Маргарет смотрела на нее печальным взглядом:
– Многие разочарованы. Говорят, если бы этот ребенок родился до помолвки, принцессу не обручили бы. Теперь люди думают, что она могла бы стать наследницей здесь. Особенно боятся того, что через ее брак Англия может покориться Франции.
– Они говорят так, будто я больше не смогу вынашивать детей! Но, Маргарет, у меня будут еще дети, непременно.
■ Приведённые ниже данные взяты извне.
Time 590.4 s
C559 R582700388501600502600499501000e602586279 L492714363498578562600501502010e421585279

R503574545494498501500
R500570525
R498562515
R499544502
Мне всего тридцать три.
– Я знаю женщин, которые вынашивали сыновей и в более солидном возрасте. – Маргарет говорила твердым, ободряющим тоном.
– Вот, например, я старше вашего величества, а посмотрите-ка на меня. – Мария похлопала себя по животу. – Тридцать три – это еще не возраст!
Екатерина слабо улыбнулась:
– Вы обе очень добры.
– Пожалуйста, отдохните немного, дорогая мадам, – вздохнула Маргарет. – Вам нужно снова набраться сил, чтобы родить этих сыновей!
Генрих и Екатерина склонились над колыбелью, лица их были исполнены тревоги. Сердце Екатерины разрывалось. Новорожденная принцесса, двух дней от роду, слабела и угасала, а потому призвали короля. Они смотрели на малышку и молились, крошечные ручки затрепетали и безжизненно упали. Екатерина ахнула, не веря своим глазам, и сгребла в охапку обмякшее тельце.
– Изабелла, моя малютка Изабелла! – в отчаянии голосила она и качала на руках ребенка, как будто это могло вернуть малышку к жизни.
– Кейт, прошу вас, – успокаивал ее Генрих с бо́льшим чувством, чем она могла ожидать. – Это Господня воля.
– Сколько раз вы мне уже это говорили? – рыдая, закричала она.
– Кто мы такие, чтобы подвергать ее сомнениям? – беспомощно сказал Генрих, по его щекам текли слезы. – Она и мой ребенок тоже! Дайте мне подержать ее.
Король забрал у Екатерины маленький сверток, сел и прижал его к груди, издавая громкие, сотрясающие все тело всхлипы.
– Я не вынесу еще одной утраты! – плакала Екатерина. – За что Бог наказывает нас?
– Честно сказать, я не знаю, – произнес Генрих, глядя на маленькое восковое личико.
– Даже окрестить не успели! – стенала Екатерина. – Теперь ее душа в преддверии ада, она никогда не узрит Бога.
– Никогда не верьте в такое! – возмутился Генрих. – Некрещеные души наслаждаются теми же блаженствами, что и все прочие. Я читал об этом. Вам следует придерживаться такой мысли, Кейт. И мы должны отпустить ее. – Голос короля дрогнул. – Я распоряжусь, чтобы ее похоронили у стены на монастырском кладбище.
Эта седьмая беременность окончательно испортила фигуру Екатерины.
– Зашнуруйте меня плотнее, – приказывала она фрейлинам в день введения во храм, но толку не было.
Ее тело походило на колоду, тяжелую грудь стискивал низкий квадратный вырез корсажа, лицо опухло от слез. Неужели Генрих когда-нибудь возжелает ее? И как сможет она сама, перегруженная горем утрат и неудачами, снова с радостью отдаться его объятиям?
Но Генрих не подал виду, что заметил произошедшие в ней перемены. Через час после очищения он пришел в покои Екатерины и поцеловал ее с обычной страстью.
– Как хорошо, Кейт, что вы снова вернулись к нам. Мы должны попытаться оставить все печали в прошлом.
– Да, – ответила она, думая о том, что никогда больше не будет счастлива.
Только бы ее несчастья не сказались на принцессе Марии, которую она брала с собой ко двору при каждом удобном случае! Не дай Бог, чтобы Мария когда-нибудь заподозрила, что родители любят ее не так сильно, как любили бы сына. Но это было не единственной причиной для беспокойства Екатерины.